一一零
我不是多愁善感的人,是环境感染了我。我想的最多的是:如果我牵着的是亲
身女儿那该有多好。
自私或者无私,都不能说明问题。我只是这样想,我知道,想法在一定程度上
代表了希望。连同我放弃何婉清的想法,我也不能否认我没有这样希望过。
可是,事实给了我最大的决定,或者是肯定。我绝不可能放弃何婉清和天幼。
她们在我的生命里,已经密不可分,甚至超过了我的生命。
那个被判终生监禁的父亲已经不可能做到像我这样如此疼爱天幼,即使有一天,
他从监狱里出来要回天幼,并想好好照顾她。我想她也不可能超过我对天幼的爱。
我相信,那时天幼也不会轻易放弃我,或者不会轻易接受他。
对我来说,不管他怎么做,我都已经处于优势。然而,我希望有一天,天幼能
接受他,毕竟他是她的亲身父亲,不管他犯过什么错,他的血缘关系谁也替代不了。
我不会把它剥夺掉。
这个想法在两年前陪何婉清去监狱,我独自站在接待室外等待开始,一直到现
在,都不曾改变。
剩下最大的问题是婚姻。我答应过何婉清,毕业后娶她。其实,她没有要求我,
而是我自己对自己说过,毕业后我要娶她,让她做我一辈子的妻子。这是个誓言,
我要做到。
我多次跟何婉清讨论过结婚的问题。她仍然处于摇摆不定的状态。大学未毕业
之前,我已经多次说过要娶她。
现在我毕业了,何婉清给我的答复依然模棱两可。虽然她一度害怕失去我,但
是提到婚姻,她却犹豫。
其实我们的婚姻很简单,只要我父母同意,什么都不会改变。我依然像原来一
样,住在这里,在这里工作,做天幼的父亲。
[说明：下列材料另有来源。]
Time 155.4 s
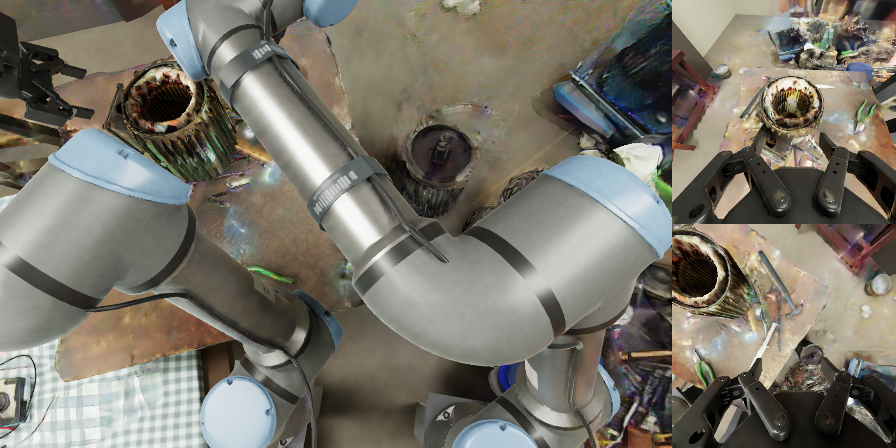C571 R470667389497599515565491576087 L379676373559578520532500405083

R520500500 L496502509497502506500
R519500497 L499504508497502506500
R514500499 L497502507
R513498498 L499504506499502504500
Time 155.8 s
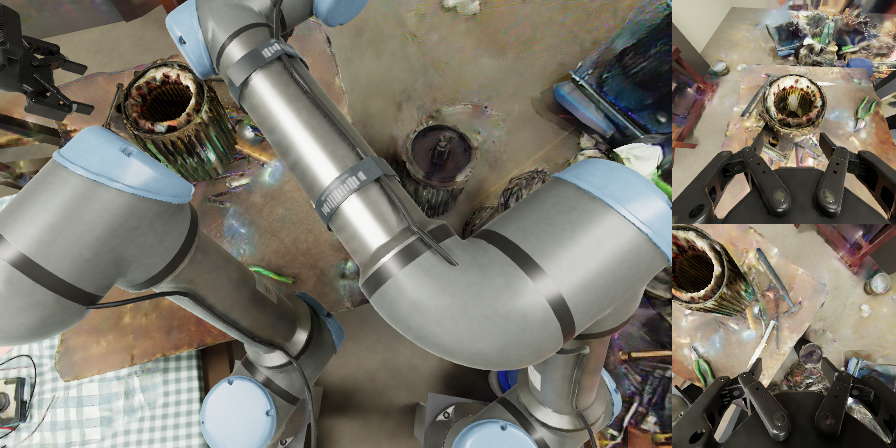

而我“父母的同意”恰是问题的关键。
这个关键也是何婉清的问题所在。
另一方面,不得不说的是,何婉清已经是不惑之年,而我才26岁。这个问题的
意义,对何婉清来说,大于一切。她已不能像当年谈恋爱一样,坦然面对。结婚的
束缚,对她来说,比恋爱更大。
一天,我们到商场里买衣服。女店主对她说:“你儿子都这么大了,真不显老。”
我说:“她是我女朋友。”
何婉清头也不回从店里跑了出去。我追上她,她不说话。这一整天,她都心情
不好。
后来她说:“我不是介意别人说我,而是不知道怎么面对。”
她又说:“你太年轻了。”
我说:“年轻不是我的错,老也不是你的罪。如果——只是没有如果。如果有
如果,我希望自己早出生十年。”
半夜,何婉清从梦里惊醒,然后偷偷热泪盈眶。我发现,问她为什么,她哽咽
着不说话。我只能紧紧抱住她,在她颤抖的身体上,我突然明白一切是怎么回事。
我不能离开她。
其实,我早已被感动,只是不敢把眼泪掉下来。
越来越多的时候,我已经学会了像父亲那样,隐忍。把感情放在心里,用行动
付出。我对何婉清说:“如果有一天,我忘了说我爱你,那么我已经把你融在心里。”